The terrain of dating and romantic relationships is tough to navigate for any teen, full of all kinds of perils and pitfalls, from the taboo crossing of social hierarchies, the faux pas of asking out someone else’s crush, and overthinking whether you should pick up the phone or wait for the other person to make the first move. In the world of R.L. Stine, though, these worries pale in comparison to larger concerns like whether the guy you’re making out with might actually be undead, or how to protect yourself from the violent stalker who thinks she’s your girlfriend and won’t take no for an answer. These are the high-stakes dangers of dating in the ‘90s teen horror world. But what else are you going to do—sit at home alone on a Friday night? Stine’s The Boyfriend (1990) and The Girlfriend (1991) are standalone novels, separate from his popular Fear Street series, and each one delves into the dark side of teen romance.

In The Boyfriend, Joanna Collier is dating a guy named Dex, who is cute, kind, and thoughtful, but also disappointingly poor. Dex goes to another school across town and when Joanna begrudgingly goes to see him in a play there, she reflects that “The neighborhood didn’t look very appealing. She had locked the car and hurried into the building, surprised by how tacky and run-down everything had looked. It had been so long since Joanna had been inside a public school” (7). Joanna is an unrepentant snob, with absolutely no interest in checking her privilege. Dex is a passing diversion for her, not “good enough” to be a long-term romantic prospect, and once she’s made up her mind that she wants to get rid of him, she becomes cold and cruel toward him, ghosting him on a date they set up to meet at the mall, while secretly watching him from afar and enjoying his frustration and disappointment.

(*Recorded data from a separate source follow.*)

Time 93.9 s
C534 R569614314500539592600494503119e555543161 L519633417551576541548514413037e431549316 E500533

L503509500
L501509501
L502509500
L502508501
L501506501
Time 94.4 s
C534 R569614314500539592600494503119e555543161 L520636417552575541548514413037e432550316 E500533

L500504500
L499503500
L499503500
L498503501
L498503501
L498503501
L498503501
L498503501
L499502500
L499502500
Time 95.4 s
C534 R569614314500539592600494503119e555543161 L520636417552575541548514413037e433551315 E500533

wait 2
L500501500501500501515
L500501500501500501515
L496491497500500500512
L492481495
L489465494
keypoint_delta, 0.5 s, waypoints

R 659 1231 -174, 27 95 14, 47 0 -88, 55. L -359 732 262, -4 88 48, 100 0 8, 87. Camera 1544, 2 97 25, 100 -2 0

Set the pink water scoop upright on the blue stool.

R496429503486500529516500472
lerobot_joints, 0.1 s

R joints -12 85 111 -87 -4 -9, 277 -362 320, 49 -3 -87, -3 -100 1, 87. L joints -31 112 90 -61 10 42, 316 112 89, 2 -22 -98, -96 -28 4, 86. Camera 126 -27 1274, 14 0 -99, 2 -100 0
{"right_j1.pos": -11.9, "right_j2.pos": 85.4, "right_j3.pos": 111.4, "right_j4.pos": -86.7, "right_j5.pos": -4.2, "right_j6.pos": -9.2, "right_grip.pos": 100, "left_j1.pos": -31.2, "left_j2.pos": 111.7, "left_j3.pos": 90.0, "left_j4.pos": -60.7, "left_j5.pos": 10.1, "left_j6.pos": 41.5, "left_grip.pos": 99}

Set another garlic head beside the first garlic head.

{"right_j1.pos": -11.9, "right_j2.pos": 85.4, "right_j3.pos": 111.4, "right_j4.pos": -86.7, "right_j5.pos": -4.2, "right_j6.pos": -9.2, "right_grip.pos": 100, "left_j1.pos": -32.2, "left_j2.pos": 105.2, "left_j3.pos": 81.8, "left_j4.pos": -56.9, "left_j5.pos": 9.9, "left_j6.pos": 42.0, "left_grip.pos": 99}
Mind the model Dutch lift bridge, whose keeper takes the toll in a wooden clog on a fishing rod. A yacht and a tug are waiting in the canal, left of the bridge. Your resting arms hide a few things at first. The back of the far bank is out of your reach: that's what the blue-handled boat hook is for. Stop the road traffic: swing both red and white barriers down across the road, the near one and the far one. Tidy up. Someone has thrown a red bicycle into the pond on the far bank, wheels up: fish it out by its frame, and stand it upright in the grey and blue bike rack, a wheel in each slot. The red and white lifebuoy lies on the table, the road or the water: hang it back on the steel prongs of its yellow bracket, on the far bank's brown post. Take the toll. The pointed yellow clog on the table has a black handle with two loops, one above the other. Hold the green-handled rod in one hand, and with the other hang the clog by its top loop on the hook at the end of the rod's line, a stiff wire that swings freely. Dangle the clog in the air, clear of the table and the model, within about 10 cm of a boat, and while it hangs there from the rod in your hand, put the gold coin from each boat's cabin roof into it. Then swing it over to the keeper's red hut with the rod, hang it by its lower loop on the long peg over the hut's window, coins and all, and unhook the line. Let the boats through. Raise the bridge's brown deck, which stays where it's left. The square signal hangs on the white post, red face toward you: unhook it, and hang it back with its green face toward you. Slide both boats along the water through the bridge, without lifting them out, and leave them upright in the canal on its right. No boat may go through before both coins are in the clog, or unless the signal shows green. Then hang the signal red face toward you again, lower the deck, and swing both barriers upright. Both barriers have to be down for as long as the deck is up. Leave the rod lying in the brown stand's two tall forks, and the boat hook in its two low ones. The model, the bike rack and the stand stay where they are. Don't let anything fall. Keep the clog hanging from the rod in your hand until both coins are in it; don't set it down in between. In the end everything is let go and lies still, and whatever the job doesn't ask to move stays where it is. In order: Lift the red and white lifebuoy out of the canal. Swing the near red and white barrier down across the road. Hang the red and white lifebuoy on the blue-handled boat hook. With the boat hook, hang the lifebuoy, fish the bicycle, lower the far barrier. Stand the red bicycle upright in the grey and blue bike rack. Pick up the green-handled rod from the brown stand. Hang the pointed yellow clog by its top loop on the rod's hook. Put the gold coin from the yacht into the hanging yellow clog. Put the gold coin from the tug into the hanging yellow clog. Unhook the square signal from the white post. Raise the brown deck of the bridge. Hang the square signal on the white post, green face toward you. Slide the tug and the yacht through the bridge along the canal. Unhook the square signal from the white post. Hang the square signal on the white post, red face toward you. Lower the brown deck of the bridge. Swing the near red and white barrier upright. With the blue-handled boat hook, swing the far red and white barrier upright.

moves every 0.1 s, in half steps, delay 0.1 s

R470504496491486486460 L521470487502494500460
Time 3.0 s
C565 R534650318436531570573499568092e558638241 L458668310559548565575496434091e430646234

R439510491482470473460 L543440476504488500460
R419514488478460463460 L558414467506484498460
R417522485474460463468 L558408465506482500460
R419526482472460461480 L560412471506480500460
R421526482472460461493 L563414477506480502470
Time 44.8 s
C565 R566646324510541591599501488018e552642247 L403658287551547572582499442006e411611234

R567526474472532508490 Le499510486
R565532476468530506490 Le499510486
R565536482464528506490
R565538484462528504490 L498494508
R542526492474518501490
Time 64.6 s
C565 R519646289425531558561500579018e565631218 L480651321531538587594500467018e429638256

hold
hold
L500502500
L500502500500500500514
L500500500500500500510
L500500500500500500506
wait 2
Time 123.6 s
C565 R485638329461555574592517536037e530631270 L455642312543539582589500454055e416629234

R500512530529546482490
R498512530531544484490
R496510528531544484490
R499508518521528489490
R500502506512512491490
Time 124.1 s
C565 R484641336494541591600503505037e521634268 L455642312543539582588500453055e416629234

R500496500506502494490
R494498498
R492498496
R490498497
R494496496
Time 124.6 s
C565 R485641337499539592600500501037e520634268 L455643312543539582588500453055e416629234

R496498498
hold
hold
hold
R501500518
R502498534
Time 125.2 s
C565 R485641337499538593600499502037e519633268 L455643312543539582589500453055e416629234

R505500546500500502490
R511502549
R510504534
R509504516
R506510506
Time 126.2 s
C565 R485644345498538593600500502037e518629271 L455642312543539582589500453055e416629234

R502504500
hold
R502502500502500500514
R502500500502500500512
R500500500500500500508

Joanna is one of just a handful of characters who give Fear Street’s Reva Dalby a run for her money in sheer awfulness: She has the self-awareness to realize that the things she says and does are terrible and hurt other people, but she actively doesn’t care, shrugging off any criticisms of her behavior and stalwartly fending off any crisis of conscience. While in Reva’s case, it was her mother’s death that turned her into a horrible person, in The Boyfriend, Joanna has been traumatized by her father deserting their family, pain that she then externalizes and inflicts on other people. Apparently, in Stine’s world, the nuclear family is an essential foundation if there’s any hope of having non-sociopathic kids. Joanna is a pretty uncomplicated, straightforward villain, which allows the reader to enjoy some top-notch schadenfreude in reading about the range of horrors that soon befall her.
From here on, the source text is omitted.